The Tribunal then deal with the application for review and decided that they would order a subsequent hearing by way of review, which ultimately was heard on the 16th June 1992. By that time, indeed shortly before it, Mr Lawton, the Solicitor now instructed by the Company came on the scene.
The Tribunal refused to adjourn to enable cross-examination of the Applicant or for further investigation of the medical evidence that was being put forward and indeed; the documentation did not seem to be available for the Company until very late in the day. There are a number of criticisms made by Mr Lawton, we do not need to go through each of them because of a point which we have taken on the constitution of the Tribunal.
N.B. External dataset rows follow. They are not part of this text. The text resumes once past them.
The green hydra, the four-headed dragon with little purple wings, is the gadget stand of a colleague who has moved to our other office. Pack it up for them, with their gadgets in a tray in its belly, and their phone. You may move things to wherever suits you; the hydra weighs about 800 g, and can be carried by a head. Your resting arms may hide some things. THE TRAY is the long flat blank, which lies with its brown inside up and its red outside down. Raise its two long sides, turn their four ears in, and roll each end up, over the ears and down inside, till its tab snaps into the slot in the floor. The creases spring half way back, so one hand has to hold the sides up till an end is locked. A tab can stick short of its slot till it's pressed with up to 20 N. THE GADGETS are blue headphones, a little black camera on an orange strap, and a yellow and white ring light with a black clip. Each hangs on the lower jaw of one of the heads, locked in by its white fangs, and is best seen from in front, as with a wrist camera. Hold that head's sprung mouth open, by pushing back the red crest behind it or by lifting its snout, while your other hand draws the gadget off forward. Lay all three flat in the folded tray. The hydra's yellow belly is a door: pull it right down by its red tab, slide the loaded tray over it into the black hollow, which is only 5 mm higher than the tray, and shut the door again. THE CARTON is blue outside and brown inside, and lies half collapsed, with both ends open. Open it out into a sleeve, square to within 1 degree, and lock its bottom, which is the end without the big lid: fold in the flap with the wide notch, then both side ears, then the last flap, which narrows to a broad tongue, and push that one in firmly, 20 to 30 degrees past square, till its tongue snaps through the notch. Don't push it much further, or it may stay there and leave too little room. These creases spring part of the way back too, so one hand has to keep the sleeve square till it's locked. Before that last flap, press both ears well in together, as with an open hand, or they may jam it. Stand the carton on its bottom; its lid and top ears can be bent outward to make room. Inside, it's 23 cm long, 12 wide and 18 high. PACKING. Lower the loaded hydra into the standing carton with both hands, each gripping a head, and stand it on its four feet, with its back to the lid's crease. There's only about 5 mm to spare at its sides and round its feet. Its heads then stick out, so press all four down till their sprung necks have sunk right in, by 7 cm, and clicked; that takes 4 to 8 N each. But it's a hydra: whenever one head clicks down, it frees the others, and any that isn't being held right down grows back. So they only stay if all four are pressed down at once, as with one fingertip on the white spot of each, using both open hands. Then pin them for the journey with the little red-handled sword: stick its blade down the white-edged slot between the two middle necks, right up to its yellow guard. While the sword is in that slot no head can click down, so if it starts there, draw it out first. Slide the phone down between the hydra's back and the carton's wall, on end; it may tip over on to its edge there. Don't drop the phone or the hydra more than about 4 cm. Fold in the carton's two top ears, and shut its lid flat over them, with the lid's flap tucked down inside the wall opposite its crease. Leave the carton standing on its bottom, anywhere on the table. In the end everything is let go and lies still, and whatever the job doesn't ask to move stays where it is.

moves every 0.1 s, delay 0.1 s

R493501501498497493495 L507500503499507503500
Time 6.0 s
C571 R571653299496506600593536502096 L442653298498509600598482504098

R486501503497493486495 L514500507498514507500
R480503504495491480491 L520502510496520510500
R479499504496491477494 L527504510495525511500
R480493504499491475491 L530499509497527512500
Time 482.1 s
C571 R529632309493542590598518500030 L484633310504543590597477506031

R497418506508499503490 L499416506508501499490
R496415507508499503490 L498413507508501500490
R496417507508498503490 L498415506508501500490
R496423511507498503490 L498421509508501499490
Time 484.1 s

The first mention, as we have said, of the absence of a Member of the Tribunal and the consent of Counsel is in the decision of 11th February 1992 at which the Company were not present. There is nothing to indicate that at the hearing of the 21st March 1991 anyone consented to the Tribunal sitting with only one lay Member. The regulation which governs the constitution of tribunals is Regulation 5(1) of the Industrial Tribunals (England and Wales) Regulations 1965, that reads, subject to the provisions of paragraph 1(a) of this regulation:
"A tribunal shall consist of a chairman and two other members but, in the absence of any one member of a tribunal other than the chairman, an appeal may with the consent of the appellant and of the Board be heard in the absence of such member, and in that event the tribunal shall be deemed to be properly constituted.
Then there are certain situations where the tribunal may be differently constituted but they are not relevant for the present purposes.
It seems to us that there was no evidence whatsoever that there was consent from the Company for the constitution of the Tribunal on the 21st March or on the 11th February and Mr Lawton confirms he was not asked to give his consent for the 16th June. So that for those hearings the Tribunal must be considered to have been improperly constituted. It seems to us therefore that we do not need to examine the substantial criticisms being made of various other matters because we are driven to the conclusion that the decisions of the 21st March 1991, and 11th February and the 16th June 1992 will have to be set aside. This is tragic for the Applicant and how the matter is to be dealt with hereafter will be a matter for the learned Chairman to decide.
We propose therefore to remit this matter to a different tribunal for consideration of compensation so that the decision on liability of the 21st January 1991 stands, but thereafter the matter is to be taken up by a newly constituted tribunal.
We would suggest, without ordering it, that a hearing for directions is ordered and summoned by the chairman who will be conducting the matter hereafter, but this is a matter for the learned Regional Chairman to decide. The appeal is therefore allowed and that Order will be made.